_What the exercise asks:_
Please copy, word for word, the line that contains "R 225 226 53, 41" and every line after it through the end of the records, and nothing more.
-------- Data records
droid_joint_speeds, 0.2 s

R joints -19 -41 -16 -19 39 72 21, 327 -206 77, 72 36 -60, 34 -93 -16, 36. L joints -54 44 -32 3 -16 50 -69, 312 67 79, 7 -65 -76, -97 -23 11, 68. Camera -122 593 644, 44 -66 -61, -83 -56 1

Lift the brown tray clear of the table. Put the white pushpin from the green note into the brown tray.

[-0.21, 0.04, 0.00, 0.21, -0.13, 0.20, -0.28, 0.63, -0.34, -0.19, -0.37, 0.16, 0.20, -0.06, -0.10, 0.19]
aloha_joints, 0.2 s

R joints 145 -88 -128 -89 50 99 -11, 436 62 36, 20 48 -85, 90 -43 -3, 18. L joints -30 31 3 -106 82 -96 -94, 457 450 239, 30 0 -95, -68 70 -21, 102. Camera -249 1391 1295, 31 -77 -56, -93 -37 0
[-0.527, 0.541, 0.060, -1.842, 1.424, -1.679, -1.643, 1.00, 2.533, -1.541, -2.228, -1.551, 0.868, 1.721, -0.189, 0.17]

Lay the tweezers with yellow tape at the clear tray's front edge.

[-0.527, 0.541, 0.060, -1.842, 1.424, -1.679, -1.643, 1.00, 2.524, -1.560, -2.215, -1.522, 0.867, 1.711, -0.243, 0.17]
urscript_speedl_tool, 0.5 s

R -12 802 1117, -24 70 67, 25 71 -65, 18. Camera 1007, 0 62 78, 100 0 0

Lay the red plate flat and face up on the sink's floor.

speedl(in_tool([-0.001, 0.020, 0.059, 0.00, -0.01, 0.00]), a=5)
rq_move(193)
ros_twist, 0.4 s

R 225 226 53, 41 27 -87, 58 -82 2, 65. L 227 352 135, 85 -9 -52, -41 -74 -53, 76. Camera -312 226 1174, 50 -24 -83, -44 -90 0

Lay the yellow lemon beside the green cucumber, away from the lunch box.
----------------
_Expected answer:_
R 225 226 53, 41 27 -87, 58 -82 2, 65. L 227 352 135, 85 -9 -52, -41 -74 -53, 76. Camera -312 226 1174, 50 -24 -83, -44 -90 0

Lay the yellow lemon beside the green cucumber, away from the lunch box.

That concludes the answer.